You know "sampling," darlings. That's what Vanilla Ice got busted for in the early '90s when he lifted a riff from Queen and David Bowie, and that's what modern rappers subsist on today for fear of lacking a good, catchy "hook" to bring in the mass-CD-buyin' masses.

Now, I know that, somehow, rappers (okay, one, but it's not as if Jay-Z is a small-time player) have managed to make samples from musicals like Annie and Oliver somewhat "cool" (although I'm not sure I'm a real believer in that "coolness," as it seems to rely entirely on a culture of attitude and not at all on real talent), sampling the American musical has now crawled on its bloody stump feet into the pop music scene with Gwen Stefani's (of No Doubt) currently of the rotating unnatural hair colors -- "Rich Girl."

Here's a quiz question for you: What musical does that song sample?

Try hard.

Think.

You can do it.

Give up?

Now, are you sitting down?

Fiddler on the Roof. Yes. It does. A lot -- not just a repeated eight bars or short phrase like those previously mentioned rap songs, but almost word for bloody stump word. Sampling has gone insanely out of control -- a cultural ameba bent on eating new songwriting talent.

There is new songwriting talent out there somewhere, right? Under a rock? Behind a tree? Studying business marketing at a local community college?

Each loud . . . "swaqwk" and "honk" . . . would land like a trumpet on the ear

Who knew the lyrics to "If I Were A Rich Man" would resonate so poignantly with today's generation extra? Certainly not me, darlings. Certainly not me.

The first time I heard "Rich Girl," I almost sent a stream of Arizona Green Tea (with honey and ginseng) out my nose. It was hard to keep the laughter inside.

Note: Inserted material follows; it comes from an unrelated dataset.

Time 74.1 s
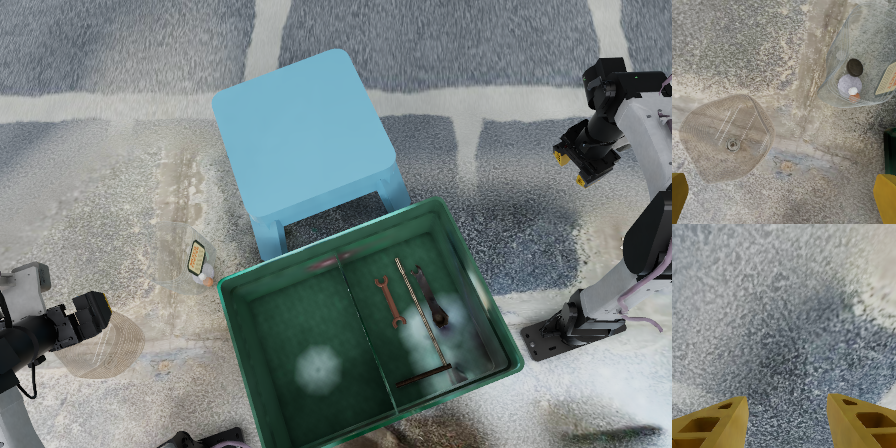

Honestly, how can I really take these "artists" seriously if the best thing they can think to steal from is a decades-old Broadway musical that they don't think the kids will know and that I only remember from the days when UHF had little to choose from but crap and musicals

And, is that near anonymity why rappers, and now Stefani, sample these songs and not, say, Ray Charles' "Busted" (my personal fave) or even Dean Martin's "Ain't That a Kick in the Head?" Is this why they avoid Paganini and Bobby Darin? [Ed. note: Since this was initially written, Akon has sampled Bobby Vinton's "Mr. Lonely." Kathleen Wolf Davis was heard sighing loudly.] Is it that need to not get caught stealing? Do they think no one will ever find out?

Or, conversely, do they just think no one will give a rat's ass?

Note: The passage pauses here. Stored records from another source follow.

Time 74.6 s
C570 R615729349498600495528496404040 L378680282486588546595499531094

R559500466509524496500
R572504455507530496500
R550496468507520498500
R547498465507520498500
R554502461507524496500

Whichever answer is the correct one, it's still pathetic -- although lazy. And, I do admire lazy. I would dye my hair hot pink, dress like a punk rock Charlie Chaplin and belt out Hindi-beat covers of tunes from "Bye, Bye, Birdie," if that would lead to a life of less 8-to-5.

What's the story, morning glory?
What's the word, humming bird?
Have you heard about Hugo and Kim?
[Insert Lil' John screeching, "What?" here.]

That does not, however, make me a talented singer or songwriter. On the contrary, it would make me only a talented marketer.

Perhaps these singers are missing their true calling: PR. I've also said so about Marilyn Manson. I'd be willing to make that list longer.

Still, I'm not sure I won't try it with my next poem. If I "sample" lines from classic poets like Yeats, Keats, Wordsworth, Whitman and Elliot and then mixed them all up real good, is it now my own poem? Or, to be my own, do I need to have studio musicians lay a track behind it?

I could read it in my best e.e. cummings voice (he sounded like Winnie the Pooh, you know).

Really, darlings, all joking aside, it all comes down to this: In my poetic -- and sometimes pathetic -- existence, "sampling" is still known by its scientific genus: plagiarism.